Hazard Analysis and Risk Assessment
ISO 26262 mandates rigorous Hazard Analysis and Risk Assessment (HARA) processes for EV-specific systems like battery management. This systematic approach identifies potential hazards and assesses their risks, guiding implementation of necessary safety measures. Safety goals are defined based on risk assessment results, with verification and validation processes confirming achievement of these goals.
Requirements Traceability and Configuration Control
Functional safety requires that all safety requirements remain traceable throughout the vehicle’s entire lifecycle, from concept through decommissioning. Configuration control ensures that changes to any safety-related component are properly documented, assessed for impact on other systems, and validated before implementation. This formal process prevents unintended consequences from engineering changes.
Practical Design Trade-offs
The choice of EE architecture involves several important trade-offs. Fully centralized architectures offer maximum software flexibility and cost optimization but present challenges with real-time control loop latencies and single-point-of-failure risks if communication links fail. Distributed approaches maintain some application software in zone or domain controllers, requiring more complex integration but offering better fault isolation. Most modern EVs adopt hybrid approaches tailored to their specific requirements, with safety-critical functions utilizing domain controllers or zonal controllers with robust redundancy, while compute-intensive functions like autonomous driving utilize dedicated central computing platforms.
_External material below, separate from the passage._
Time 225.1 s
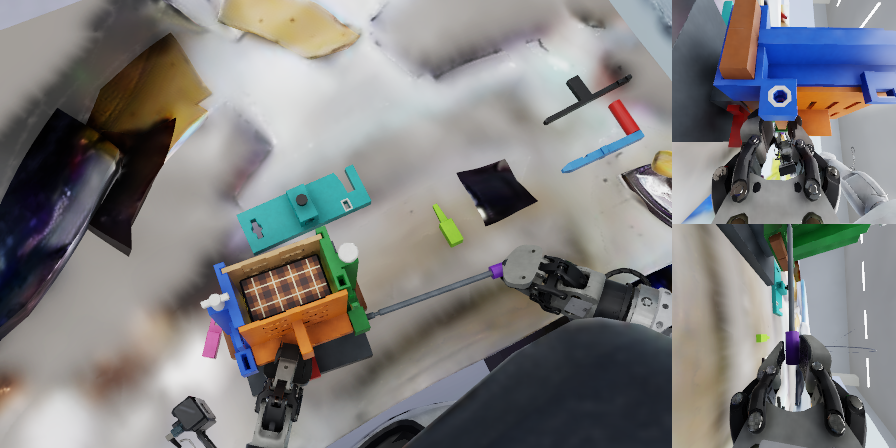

Software Architecture Frameworks
Modern EE architectures rely on standardized software frameworks such as AUTOSAR (AUTomotive Open System ARchitecture) to ensure interoperability, safety, and modularity. AUTOSAR Classic supports traditional distributed ECU systems, while AUTOSAR Adaptive enables sophisticated centralized and zonal architectures. These frameworks facilitate safety certification according to ISO 26262 requirements and support scalable, modular system development.
Summary
Effective EE architecture design for modern EVs requires careful balance among multiple competing demands: maximizing computational capability while minimizing latency, implementing robust redundancy while controlling cost and complexity, centralizing software control while maintaining safety margins, and enabling rapid feature development through OTA updates while preserving system integrity. Contemporary best practices favor hybrid zonal architectures that consolidate related functions within physical vehicle zones while maintaining dedicated central computing for ADAS and autonomous driving functions, supporting high-speed Ethernet communication, and implementing multi-layered functional safety strategies compliant with ISO 26262 requirements. This approach enables the scalability, flexibility, and safety necessary for next-generation electric and autonomous vehicles.